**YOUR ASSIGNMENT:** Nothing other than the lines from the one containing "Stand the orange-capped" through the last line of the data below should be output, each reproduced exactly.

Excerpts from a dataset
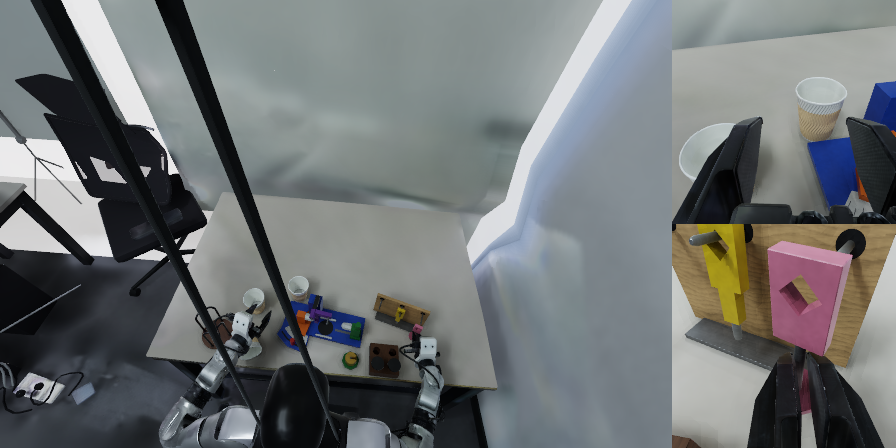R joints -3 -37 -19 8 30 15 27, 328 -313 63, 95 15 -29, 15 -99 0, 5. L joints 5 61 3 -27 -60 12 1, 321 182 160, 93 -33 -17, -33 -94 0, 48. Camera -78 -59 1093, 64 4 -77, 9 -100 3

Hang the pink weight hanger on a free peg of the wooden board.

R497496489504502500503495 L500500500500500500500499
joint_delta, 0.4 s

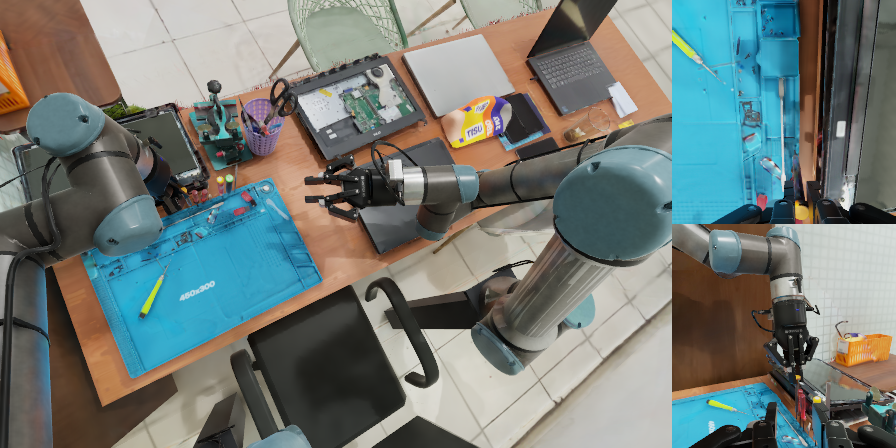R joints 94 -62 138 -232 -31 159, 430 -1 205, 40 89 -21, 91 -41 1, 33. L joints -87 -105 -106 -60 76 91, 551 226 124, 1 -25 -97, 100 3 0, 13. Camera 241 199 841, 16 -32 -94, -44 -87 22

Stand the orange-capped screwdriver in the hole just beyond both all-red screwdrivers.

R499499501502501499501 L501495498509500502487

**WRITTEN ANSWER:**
Stand the orange-capped screwdriver in the hole just beyond both all-red screwdrivers.

R499499501502501499501 L501495498509500502487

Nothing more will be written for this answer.